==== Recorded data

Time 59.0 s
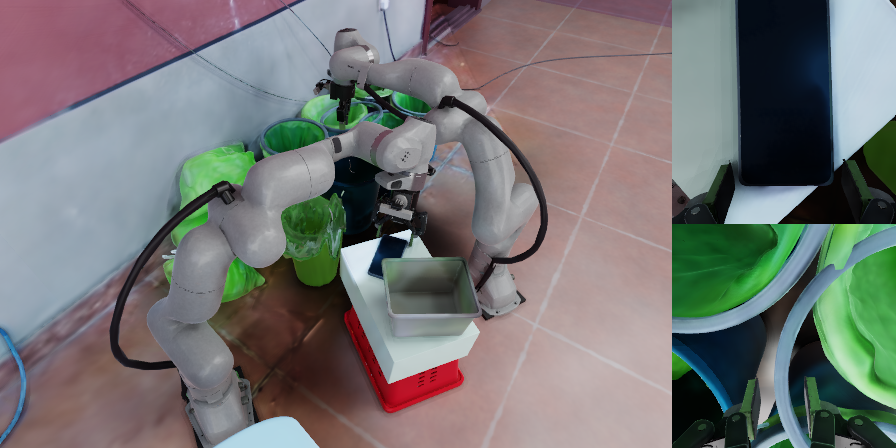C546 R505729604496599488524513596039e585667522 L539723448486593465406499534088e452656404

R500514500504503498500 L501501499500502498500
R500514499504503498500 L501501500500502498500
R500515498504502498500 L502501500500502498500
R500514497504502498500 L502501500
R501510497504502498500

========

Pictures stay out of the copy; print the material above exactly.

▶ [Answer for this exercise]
Time 59.0 s
C546 R505729604496599488524513596039e585667522 L539723448486593465406499534088e452656404

R500514500504503498500 L501501499500502498500
R500514499504503498500 L501501500500502498500
R500515498504502498500 L502501500500502498500
R500514497504502498500 L502501500
R501510497504502498500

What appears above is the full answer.